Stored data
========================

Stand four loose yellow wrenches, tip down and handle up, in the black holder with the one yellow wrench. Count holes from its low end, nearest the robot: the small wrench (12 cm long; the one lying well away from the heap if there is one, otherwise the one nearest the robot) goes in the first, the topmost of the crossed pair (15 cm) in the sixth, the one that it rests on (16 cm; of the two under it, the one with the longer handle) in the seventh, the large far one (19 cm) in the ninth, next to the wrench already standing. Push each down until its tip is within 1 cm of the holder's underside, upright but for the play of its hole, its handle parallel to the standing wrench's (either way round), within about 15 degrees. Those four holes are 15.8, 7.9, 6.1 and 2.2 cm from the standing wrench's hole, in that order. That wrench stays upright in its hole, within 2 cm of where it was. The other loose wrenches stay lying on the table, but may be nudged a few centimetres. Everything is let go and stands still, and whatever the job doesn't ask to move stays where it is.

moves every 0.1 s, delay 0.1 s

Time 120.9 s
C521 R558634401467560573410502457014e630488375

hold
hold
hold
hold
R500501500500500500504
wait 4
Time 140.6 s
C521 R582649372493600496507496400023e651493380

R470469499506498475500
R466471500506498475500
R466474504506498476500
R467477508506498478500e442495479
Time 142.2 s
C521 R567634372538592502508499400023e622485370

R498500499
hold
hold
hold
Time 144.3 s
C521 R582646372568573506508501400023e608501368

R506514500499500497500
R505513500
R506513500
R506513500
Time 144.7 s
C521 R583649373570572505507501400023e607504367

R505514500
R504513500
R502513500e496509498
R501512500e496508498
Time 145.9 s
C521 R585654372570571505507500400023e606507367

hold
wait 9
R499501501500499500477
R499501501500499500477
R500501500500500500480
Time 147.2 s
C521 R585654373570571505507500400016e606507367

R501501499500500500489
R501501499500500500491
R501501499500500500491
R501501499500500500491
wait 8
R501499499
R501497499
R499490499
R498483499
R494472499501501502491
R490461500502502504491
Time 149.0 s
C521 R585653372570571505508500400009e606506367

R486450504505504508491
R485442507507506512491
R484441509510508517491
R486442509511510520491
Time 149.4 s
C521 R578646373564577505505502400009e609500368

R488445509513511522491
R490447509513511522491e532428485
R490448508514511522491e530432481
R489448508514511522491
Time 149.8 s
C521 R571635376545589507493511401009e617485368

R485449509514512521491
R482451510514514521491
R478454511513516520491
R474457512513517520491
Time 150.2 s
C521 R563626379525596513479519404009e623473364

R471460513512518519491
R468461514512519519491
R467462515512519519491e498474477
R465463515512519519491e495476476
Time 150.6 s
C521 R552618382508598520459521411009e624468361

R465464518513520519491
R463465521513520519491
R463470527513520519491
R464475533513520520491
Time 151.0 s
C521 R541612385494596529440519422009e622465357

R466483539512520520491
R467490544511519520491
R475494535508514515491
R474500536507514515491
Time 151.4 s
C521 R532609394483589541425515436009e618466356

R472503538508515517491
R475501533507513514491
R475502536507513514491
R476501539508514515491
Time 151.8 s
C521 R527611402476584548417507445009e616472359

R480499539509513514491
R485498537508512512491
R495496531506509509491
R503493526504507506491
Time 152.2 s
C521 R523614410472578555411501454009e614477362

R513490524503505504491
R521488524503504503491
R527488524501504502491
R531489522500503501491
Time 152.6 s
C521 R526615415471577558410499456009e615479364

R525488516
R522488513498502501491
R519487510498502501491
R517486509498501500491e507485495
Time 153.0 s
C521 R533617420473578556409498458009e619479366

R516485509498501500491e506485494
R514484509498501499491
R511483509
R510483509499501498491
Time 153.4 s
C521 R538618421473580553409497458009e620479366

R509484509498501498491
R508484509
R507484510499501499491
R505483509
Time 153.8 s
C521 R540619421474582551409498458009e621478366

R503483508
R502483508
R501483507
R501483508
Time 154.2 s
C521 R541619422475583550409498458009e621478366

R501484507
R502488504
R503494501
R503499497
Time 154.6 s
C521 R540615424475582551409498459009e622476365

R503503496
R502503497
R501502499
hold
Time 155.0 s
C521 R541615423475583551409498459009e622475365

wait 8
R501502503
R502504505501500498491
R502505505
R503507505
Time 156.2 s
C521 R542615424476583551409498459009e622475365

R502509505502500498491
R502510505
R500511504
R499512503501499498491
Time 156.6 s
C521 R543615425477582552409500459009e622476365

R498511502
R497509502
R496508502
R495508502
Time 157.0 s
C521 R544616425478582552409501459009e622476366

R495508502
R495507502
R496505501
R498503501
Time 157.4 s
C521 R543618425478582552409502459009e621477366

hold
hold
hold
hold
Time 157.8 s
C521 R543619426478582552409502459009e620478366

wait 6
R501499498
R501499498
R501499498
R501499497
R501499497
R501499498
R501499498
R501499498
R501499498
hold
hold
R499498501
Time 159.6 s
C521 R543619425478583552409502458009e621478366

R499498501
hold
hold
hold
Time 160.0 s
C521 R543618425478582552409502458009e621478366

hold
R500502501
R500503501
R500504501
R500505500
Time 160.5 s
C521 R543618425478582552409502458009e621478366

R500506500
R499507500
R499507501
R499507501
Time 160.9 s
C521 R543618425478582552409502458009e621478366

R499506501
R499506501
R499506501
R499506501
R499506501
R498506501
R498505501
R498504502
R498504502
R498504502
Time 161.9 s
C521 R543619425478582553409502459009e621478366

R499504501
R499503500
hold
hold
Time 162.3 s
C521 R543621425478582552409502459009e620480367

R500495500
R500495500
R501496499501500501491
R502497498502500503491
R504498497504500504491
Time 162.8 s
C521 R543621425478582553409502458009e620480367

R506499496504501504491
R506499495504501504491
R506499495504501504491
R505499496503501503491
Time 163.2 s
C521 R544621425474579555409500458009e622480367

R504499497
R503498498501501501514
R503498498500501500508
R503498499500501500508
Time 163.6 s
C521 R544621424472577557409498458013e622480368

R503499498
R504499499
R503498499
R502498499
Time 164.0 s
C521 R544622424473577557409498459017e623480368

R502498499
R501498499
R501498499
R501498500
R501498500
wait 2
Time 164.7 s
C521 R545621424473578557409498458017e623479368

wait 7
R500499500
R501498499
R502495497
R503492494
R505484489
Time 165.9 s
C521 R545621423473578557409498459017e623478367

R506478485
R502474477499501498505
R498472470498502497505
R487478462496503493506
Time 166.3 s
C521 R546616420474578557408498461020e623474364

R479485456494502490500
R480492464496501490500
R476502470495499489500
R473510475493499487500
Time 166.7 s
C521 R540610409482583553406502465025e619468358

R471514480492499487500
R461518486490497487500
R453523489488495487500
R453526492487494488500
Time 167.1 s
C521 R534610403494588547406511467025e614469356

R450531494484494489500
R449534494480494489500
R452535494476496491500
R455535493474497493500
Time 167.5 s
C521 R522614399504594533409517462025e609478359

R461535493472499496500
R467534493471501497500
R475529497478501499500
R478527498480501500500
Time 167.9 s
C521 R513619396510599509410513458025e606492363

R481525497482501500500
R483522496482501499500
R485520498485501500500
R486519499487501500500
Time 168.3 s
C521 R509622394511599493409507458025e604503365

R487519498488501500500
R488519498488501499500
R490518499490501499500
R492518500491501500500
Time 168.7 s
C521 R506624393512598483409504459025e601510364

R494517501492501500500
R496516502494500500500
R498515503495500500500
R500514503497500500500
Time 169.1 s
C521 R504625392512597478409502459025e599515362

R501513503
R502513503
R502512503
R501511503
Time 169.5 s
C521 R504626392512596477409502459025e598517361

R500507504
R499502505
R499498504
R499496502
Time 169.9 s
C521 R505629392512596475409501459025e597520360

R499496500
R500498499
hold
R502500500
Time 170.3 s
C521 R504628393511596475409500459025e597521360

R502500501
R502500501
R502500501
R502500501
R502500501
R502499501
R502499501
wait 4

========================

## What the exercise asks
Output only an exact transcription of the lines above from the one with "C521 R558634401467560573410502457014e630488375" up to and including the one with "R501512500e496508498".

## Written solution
C521 R558634401467560573410502457014e630488375

hold
hold
hold
hold
R500501500500500500504
wait 4
Time 140.6 s
C521 R582649372493600496507496400023e651493380

R470469499506498475500
R466471500506498475500
R466474504506498476500
R467477508506498478500e442495479
Time 142.2 s
C521 R567634372538592502508499400023e622485370

R498500499
hold
hold
hold
Time 144.3 s
C521 R582646372568573506508501400023e608501368

R506514500499500497500
R505513500
R506513500
R506513500
Time 144.7 s
C521 R583649373570572505507501400023e607504367

R505514500
R504513500
R502513500e496509498
R501512500e496508498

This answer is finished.